President Donald Trump has reversed the decision, however, after Core Civic and GEO gave hundreds of thousands of dollars to the Trump campaign and his inauguration fund. The federal government recently signed $774 million in contracts with GEO.

The Obama administration’s recently reversed move didn’t cover the vast majority of for-profit prisons, which contract with individual states. Last year, Ohio officials indicated they would not follow in the federal government’s footsteps and terminate contracts with for-profit prisons. But despite reticence from many conservative leaders up to Ohio Gov. John Kasich, some in the state's criminal justice administration have blasted private prisons.

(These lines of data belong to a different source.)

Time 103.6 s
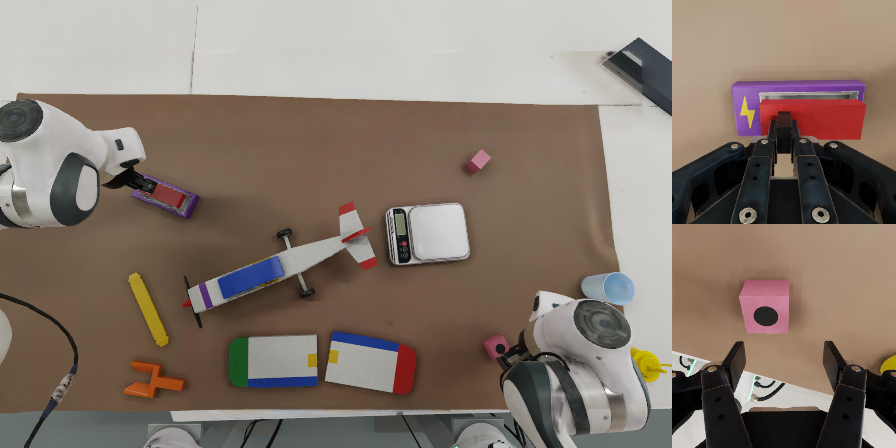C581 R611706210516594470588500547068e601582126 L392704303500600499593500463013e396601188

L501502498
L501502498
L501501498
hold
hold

Chris Mabe, President of the Ohio Civil Service Employees Association, is a three-decade veteran of Ohio’s rehabilitation system, currently serving as a corrections sergeant at the Lorain Correctional Institution. He decried the “unholy cause” of prison privatization.

“Coming from the department of corrections, there’s a difference in the model of state prison system as opposed to a prison that functions for profit,” Mabe said at the news conference today. “We have a moral compass in the department of corrections when it comes to right and wrong. We have a job of rehabilitation and not re-incarceration for profits. We respond to the taxpayers, the families and the citizens of the state, not to a board of directors and people who hold value in investments.”